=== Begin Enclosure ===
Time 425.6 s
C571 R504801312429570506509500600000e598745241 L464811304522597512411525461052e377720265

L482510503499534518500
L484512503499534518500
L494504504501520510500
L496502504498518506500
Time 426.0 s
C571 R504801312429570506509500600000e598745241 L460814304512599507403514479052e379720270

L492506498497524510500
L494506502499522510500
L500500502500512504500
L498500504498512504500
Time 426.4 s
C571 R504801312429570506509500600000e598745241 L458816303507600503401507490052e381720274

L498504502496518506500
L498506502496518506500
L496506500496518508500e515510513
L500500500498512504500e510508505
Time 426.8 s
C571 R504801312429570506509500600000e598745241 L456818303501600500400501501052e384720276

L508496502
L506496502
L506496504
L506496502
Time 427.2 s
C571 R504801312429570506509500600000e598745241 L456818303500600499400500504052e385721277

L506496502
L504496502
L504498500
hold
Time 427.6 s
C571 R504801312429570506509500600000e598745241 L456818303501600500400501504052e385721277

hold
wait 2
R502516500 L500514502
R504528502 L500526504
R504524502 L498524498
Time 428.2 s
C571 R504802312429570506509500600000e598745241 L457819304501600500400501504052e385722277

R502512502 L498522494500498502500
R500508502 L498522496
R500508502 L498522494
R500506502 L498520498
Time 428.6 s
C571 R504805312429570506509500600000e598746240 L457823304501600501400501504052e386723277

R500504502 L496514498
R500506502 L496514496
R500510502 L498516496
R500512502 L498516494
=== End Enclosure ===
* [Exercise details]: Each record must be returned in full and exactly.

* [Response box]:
Time 425.6 s
C571 R504801312429570506509500600000e598745241 L464811304522597512411525461052e377720265

L482510503499534518500
L484512503499534518500
L494504504501520510500
L496502504498518506500
Time 426.0 s
C571 R504801312429570506509500600000e598745241 L460814304512599507403514479052e379720270

L492506498497524510500
L494506502499522510500
L500500502500512504500
L498500504498512504500
Time 426.4 s
C571 R504801312429570506509500600000e598745241 L458816303507600503401507490052e381720274

L498504502496518506500
L498506502496518506500
L496506500496518508500e515510513
L500500500498512504500e510508505
Time 426.8 s
C571 R504801312429570506509500600000e598745241 L456818303501600500400501501052e384720276

L508496502
L506496502
L506496504
L506496502
Time 427.2 s
C571 R504801312429570506509500600000e598745241 L456818303500600499400500504052e385721277

L506496502
L504496502
L504498500
hold
Time 427.6 s
C571 R504801312429570506509500600000e598745241 L456818303501600500400501504052e385721277

hold
wait 2
R502516500 L500514502
R504528502 L500526504
R504524502 L498524498
Time 428.2 s
C571 R504802312429570506509500600000e598745241 L457819304501600500400501504052e385722277

R502512502 L498522494500498502500
R500508502 L498522496
R500508502 L498522494
R500506502 L498520498
Time 428.6 s
C571 R504805312429570506509500600000e598746240 L457823304501600501400501504052e386723277

R500504502 L496514498
R500506502 L496514496
R500510502 L498516496
R500512502 L498516494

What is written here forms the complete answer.